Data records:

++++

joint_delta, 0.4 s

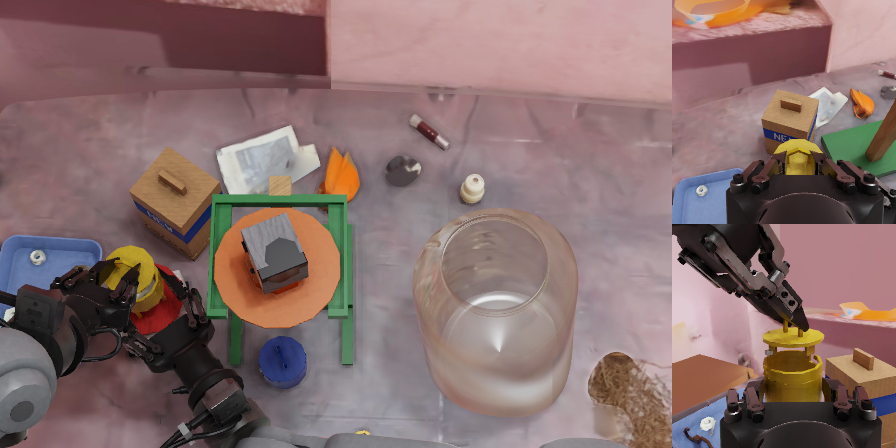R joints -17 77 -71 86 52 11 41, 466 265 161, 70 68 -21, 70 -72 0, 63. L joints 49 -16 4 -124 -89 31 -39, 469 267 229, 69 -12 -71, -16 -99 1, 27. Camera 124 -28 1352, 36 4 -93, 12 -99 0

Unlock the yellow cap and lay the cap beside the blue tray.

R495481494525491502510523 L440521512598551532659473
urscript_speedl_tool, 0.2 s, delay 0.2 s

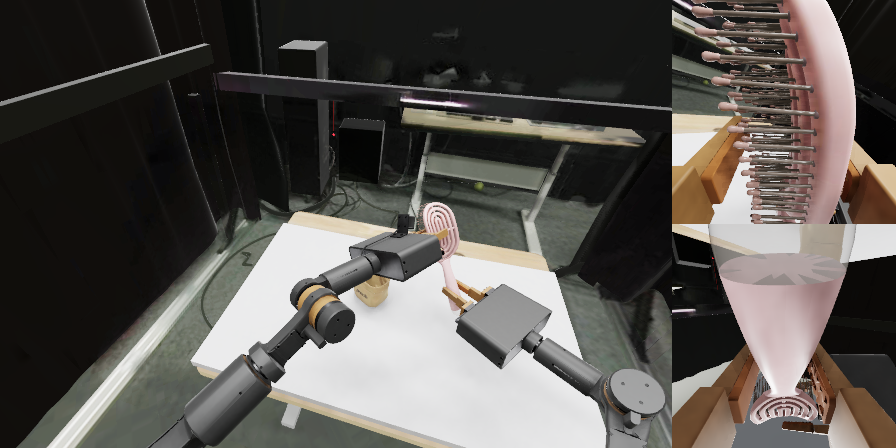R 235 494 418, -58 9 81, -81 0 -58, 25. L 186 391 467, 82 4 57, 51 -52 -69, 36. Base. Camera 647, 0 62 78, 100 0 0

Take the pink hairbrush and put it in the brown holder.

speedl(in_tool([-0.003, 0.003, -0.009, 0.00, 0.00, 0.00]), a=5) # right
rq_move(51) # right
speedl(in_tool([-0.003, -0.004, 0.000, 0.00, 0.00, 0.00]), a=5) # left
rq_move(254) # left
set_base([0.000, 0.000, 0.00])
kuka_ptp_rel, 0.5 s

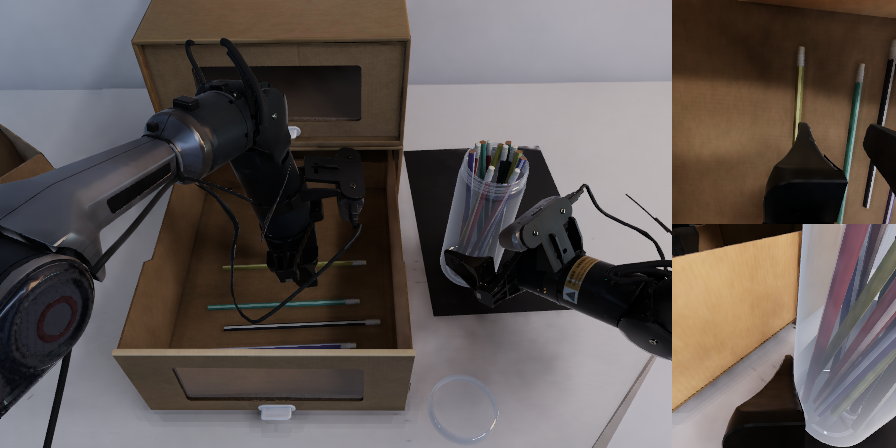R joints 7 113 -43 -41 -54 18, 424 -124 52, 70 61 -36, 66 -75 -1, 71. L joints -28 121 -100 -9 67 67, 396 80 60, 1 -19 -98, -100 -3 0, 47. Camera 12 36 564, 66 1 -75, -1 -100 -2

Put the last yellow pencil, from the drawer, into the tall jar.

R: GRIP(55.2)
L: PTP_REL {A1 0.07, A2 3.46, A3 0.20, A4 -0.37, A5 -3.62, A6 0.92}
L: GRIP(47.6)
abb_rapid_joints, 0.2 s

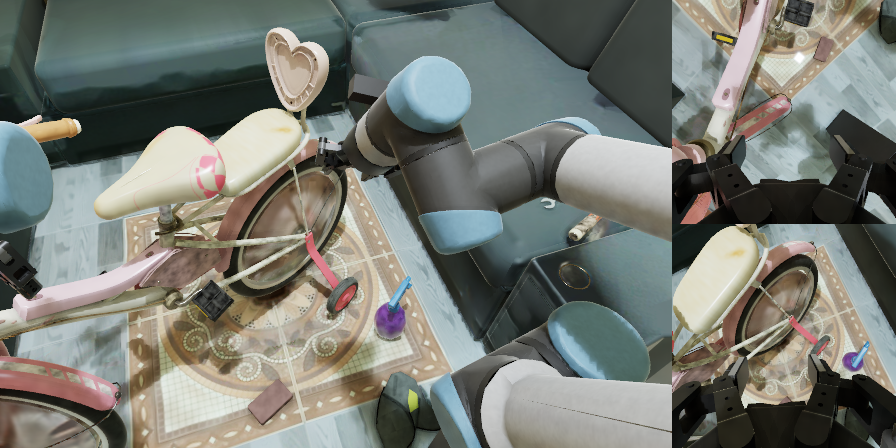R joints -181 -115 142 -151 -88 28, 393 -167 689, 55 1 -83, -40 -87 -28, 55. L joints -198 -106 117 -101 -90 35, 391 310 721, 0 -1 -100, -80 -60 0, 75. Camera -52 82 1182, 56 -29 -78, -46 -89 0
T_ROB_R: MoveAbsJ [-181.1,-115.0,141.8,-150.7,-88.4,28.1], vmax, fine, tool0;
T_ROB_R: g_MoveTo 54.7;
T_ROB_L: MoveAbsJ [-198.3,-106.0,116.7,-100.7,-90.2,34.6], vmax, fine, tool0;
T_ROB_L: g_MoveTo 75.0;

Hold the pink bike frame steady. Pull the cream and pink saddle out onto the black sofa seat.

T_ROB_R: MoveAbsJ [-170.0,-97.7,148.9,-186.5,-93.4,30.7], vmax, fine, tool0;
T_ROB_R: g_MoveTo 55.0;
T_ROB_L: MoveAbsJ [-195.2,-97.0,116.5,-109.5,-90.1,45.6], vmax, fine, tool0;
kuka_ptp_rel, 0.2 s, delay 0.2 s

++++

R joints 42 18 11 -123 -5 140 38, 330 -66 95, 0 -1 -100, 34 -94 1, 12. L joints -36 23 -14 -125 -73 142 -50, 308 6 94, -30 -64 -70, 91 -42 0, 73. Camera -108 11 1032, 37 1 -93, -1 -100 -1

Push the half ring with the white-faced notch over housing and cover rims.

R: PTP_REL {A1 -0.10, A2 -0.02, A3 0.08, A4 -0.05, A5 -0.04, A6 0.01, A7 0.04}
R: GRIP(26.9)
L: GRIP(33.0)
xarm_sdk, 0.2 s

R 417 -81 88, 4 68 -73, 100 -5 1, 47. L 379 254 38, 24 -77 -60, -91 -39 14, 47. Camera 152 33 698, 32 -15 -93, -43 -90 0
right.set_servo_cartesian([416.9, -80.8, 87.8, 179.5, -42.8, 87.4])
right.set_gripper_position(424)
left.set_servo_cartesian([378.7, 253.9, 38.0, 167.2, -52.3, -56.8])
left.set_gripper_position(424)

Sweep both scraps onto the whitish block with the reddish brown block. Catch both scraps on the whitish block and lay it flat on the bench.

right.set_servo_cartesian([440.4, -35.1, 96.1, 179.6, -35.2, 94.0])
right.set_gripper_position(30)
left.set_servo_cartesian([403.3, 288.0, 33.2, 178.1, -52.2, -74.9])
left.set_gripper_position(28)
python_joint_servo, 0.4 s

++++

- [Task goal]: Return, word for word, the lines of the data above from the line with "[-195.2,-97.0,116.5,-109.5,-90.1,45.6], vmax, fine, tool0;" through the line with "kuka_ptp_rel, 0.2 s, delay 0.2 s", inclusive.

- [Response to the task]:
T_ROB_L: MoveAbsJ [-195.2,-97.0,116.5,-109.5,-90.1,45.6], vmax, fine, tool0;
kuka_ptp_rel, 0.2 s, delay 0.2 s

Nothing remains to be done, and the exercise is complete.